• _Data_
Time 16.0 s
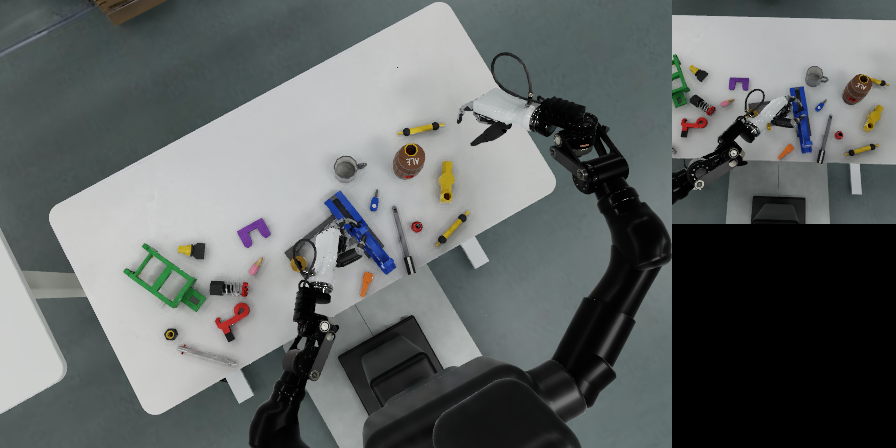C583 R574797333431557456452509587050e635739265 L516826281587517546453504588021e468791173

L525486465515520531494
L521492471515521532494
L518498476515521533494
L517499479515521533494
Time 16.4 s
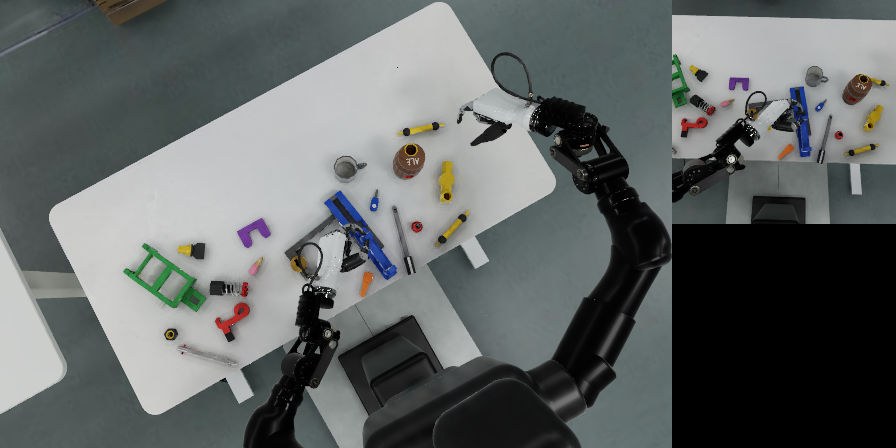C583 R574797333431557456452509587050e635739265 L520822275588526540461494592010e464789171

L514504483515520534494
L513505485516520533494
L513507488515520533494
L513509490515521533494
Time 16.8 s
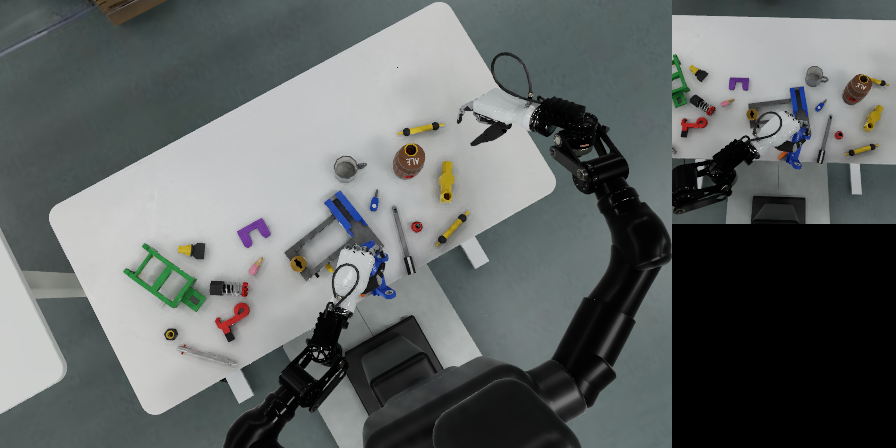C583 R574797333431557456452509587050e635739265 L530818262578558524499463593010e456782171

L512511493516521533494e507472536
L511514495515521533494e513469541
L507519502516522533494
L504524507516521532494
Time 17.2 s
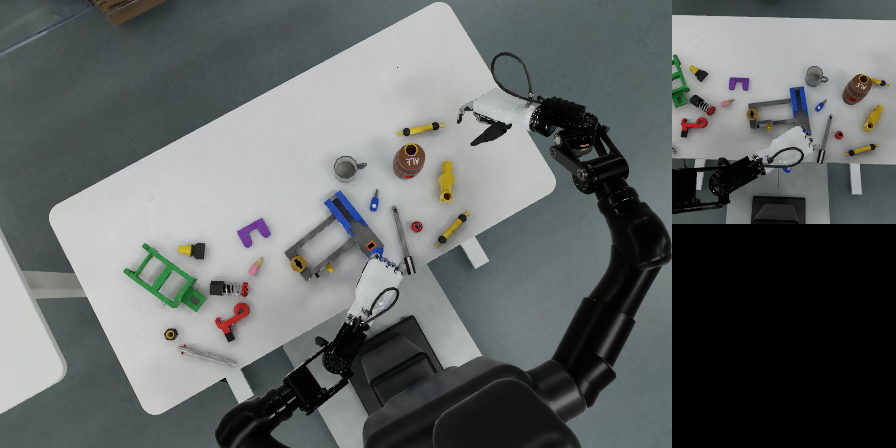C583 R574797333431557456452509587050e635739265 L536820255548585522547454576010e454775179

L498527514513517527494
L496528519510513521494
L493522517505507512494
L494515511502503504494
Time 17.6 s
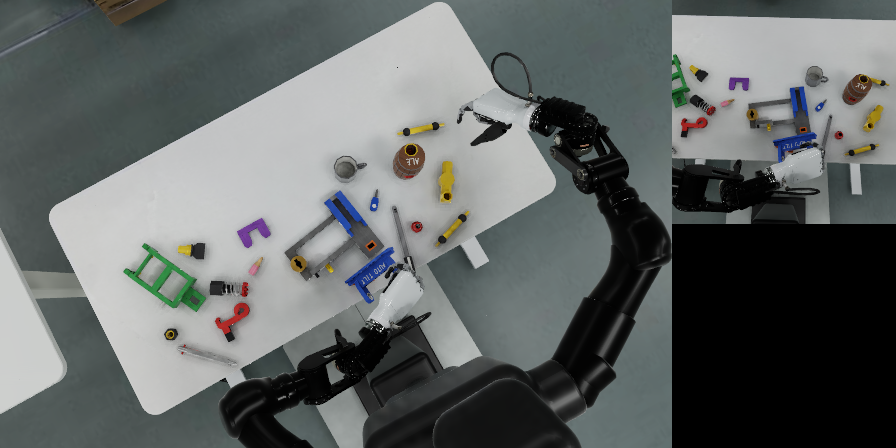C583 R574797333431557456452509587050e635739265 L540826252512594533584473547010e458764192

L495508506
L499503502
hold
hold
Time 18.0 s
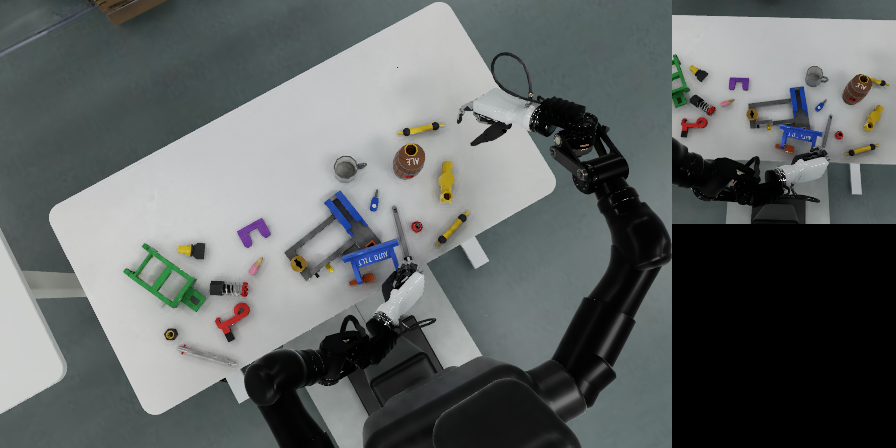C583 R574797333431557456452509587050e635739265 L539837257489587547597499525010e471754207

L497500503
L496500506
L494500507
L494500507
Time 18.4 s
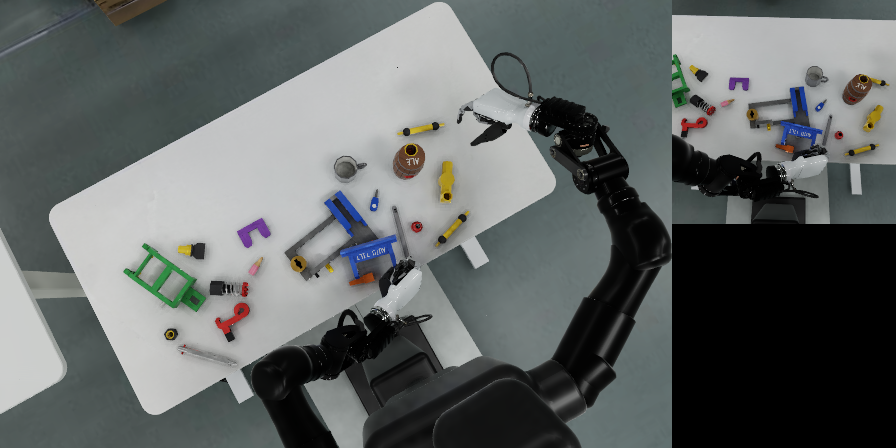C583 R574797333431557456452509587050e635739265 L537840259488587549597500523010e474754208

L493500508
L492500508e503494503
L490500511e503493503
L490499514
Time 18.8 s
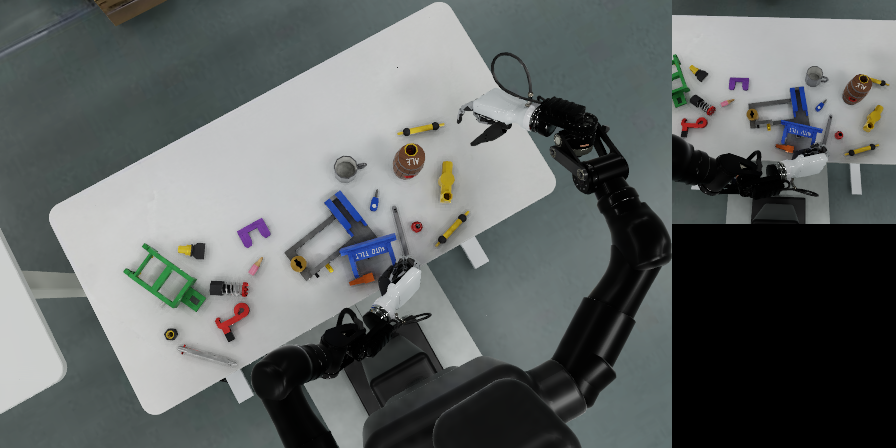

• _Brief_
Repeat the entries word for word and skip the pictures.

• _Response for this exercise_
Time 16.0 s
C583 R574797333431557456452509587050e635739265 L516826281587517546453504588021e468791173

L525486465515520531494
L521492471515521532494
L518498476515521533494
L517499479515521533494
Time 16.4 s
C583 R574797333431557456452509587050e635739265 L520822275588526540461494592010e464789171

L514504483515520534494
L513505485516520533494
L513507488515520533494
L513509490515521533494
Time 16.8 s
C583 R574797333431557456452509587050e635739265 L530818262578558524499463593010e456782171

L512511493516521533494e507472536
L511514495515521533494e513469541
L507519502516522533494
L504524507516521532494
Time 17.2 s
C583 R574797333431557456452509587050e635739265 L536820255548585522547454576010e454775179

L498527514513517527494
L496528519510513521494
L493522517505507512494
L494515511502503504494
Time 17.6 s
C583 R574797333431557456452509587050e635739265 L540826252512594533584473547010e458764192

L495508506
L499503502
hold
hold
Time 18.0 s
C583 R574797333431557456452509587050e635739265 L539837257489587547597499525010e471754207

L497500503
L496500506
L494500507
L494500507
Time 18.4 s
C583 R574797333431557456452509587050e635739265 L537840259488587549597500523010e474754208

L493500508
L492500508e503494503
L490500511e503493503
L490499514
Time 18.8 s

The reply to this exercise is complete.